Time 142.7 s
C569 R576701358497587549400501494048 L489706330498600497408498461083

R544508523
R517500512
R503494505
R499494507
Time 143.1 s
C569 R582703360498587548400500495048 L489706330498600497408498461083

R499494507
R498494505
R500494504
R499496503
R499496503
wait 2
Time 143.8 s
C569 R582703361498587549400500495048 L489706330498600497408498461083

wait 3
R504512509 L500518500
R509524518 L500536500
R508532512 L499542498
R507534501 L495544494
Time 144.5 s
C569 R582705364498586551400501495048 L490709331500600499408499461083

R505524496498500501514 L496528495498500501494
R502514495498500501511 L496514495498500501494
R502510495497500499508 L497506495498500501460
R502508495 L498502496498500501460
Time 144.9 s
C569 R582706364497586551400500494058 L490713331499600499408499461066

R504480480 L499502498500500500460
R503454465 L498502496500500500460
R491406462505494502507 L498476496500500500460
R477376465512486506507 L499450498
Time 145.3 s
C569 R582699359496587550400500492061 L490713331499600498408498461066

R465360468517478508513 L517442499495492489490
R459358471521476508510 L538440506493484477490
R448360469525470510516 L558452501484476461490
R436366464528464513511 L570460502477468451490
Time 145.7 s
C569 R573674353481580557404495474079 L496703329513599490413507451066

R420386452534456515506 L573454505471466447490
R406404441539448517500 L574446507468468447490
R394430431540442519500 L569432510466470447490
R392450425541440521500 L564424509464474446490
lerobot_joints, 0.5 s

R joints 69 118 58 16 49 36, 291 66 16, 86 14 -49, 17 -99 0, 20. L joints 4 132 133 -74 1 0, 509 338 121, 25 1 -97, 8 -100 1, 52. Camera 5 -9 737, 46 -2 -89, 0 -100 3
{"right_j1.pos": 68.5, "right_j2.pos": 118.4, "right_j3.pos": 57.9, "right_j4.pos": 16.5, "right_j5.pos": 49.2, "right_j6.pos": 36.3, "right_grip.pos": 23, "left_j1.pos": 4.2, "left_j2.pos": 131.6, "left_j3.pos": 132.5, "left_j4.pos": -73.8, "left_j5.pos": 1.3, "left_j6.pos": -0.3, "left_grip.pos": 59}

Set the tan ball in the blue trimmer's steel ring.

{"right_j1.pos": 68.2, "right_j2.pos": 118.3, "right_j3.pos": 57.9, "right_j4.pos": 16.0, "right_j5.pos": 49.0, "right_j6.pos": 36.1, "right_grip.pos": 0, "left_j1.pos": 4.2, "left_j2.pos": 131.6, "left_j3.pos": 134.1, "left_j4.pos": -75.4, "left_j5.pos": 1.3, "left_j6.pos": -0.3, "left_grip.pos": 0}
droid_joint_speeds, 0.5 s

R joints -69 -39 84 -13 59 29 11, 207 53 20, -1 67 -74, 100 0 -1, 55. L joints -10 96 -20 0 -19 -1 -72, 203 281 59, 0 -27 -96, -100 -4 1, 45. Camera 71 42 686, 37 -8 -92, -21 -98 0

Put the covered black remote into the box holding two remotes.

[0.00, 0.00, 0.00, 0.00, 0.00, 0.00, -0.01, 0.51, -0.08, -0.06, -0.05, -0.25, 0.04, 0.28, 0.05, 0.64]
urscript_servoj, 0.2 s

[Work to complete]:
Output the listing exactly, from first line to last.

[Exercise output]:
Time 142.7 s
C569 R576701358497587549400501494048 L489706330498600497408498461083

R544508523
R517500512
R503494505
R499494507
Time 143.1 s
C569 R582703360498587548400500495048 L489706330498600497408498461083

R499494507
R498494505
R500494504
R499496503
R499496503
wait 2
Time 143.8 s
C569 R582703361498587549400500495048 L489706330498600497408498461083

wait 3
R504512509 L500518500
R509524518 L500536500
R508532512 L499542498
R507534501 L495544494
Time 144.5 s
C569 R582705364498586551400501495048 L490709331500600499408499461083

R505524496498500501514 L496528495498500501494
R502514495498500501511 L496514495498500501494
R502510495497500499508 L497506495498500501460
R502508495 L498502496498500501460
Time 144.9 s
C569 R582706364497586551400500494058 L490713331499600499408499461066

R504480480 L499502498500500500460
R503454465 L498502496500500500460
R491406462505494502507 L498476496500500500460
R477376465512486506507 L499450498
Time 145.3 s
C569 R582699359496587550400500492061 L490713331499600498408498461066

R465360468517478508513 L517442499495492489490
R459358471521476508510 L538440506493484477490
R448360469525470510516 L558452501484476461490
R436366464528464513511 L570460502477468451490
Time 145.7 s
C569 R573674353481580557404495474079 L496703329513599490413507451066

R420386452534456515506 L573454505471466447490
R406404441539448517500 L574446507468468447490
R394430431540442519500 L569432510466470447490
R392450425541440521500 L564424509464474446490
lerobot_joints, 0.5 s

R joints 69 118 58 16 49 36, 291 66 16, 86 14 -49, 17 -99 0, 20. L joints 4 132 133 -74 1 0, 509 338 121, 25 1 -97, 8 -100 1, 52. Camera 5 -9 737, 46 -2 -89, 0 -100 3
{"right_j1.pos": 68.5, "right_j2.pos": 118.4, "right_j3.pos": 57.9, "right_j4.pos": 16.5, "right_j5.pos": 49.2, "right_j6.pos": 36.3, "right_grip.pos": 23, "left_j1.pos": 4.2, "left_j2.pos": 131.6, "left_j3.pos": 132.5, "left_j4.pos": -73.8, "left_j5.pos": 1.3, "left_j6.pos": -0.3, "left_grip.pos": 59}

Set the tan ball in the blue trimmer's steel ring.

{"right_j1.pos": 68.2, "right_j2.pos": 118.3, "right_j3.pos": 57.9, "right_j4.pos": 16.0, "right_j5.pos": 49.0, "right_j6.pos": 36.1, "right_grip.pos": 0, "left_j1.pos": 4.2, "left_j2.pos": 131.6, "left_j3.pos": 134.1, "left_j4.pos": -75.4, "left_j5.pos": 1.3, "left_j6.pos": -0.3, "left_grip.pos": 0}
droid_joint_speeds, 0.5 s

R joints -69 -39 84 -13 59 29 11, 207 53 20, -1 67 -74, 100 0 -1, 55. L joints -10 96 -20 0 -19 -1 -72, 203 281 59, 0 -27 -96, -100 -4 1, 45. Camera 71 42 686, 37 -8 -92, -21 -98 0

Put the covered black remote into the box holding two remotes.

[0.00, 0.00, 0.00, 0.00, 0.00, 0.00, -0.01, 0.51, -0.08, -0.06, -0.05, -0.25, 0.04, 0.28, 0.05, 0.64]
urscript_servoj, 0.2 s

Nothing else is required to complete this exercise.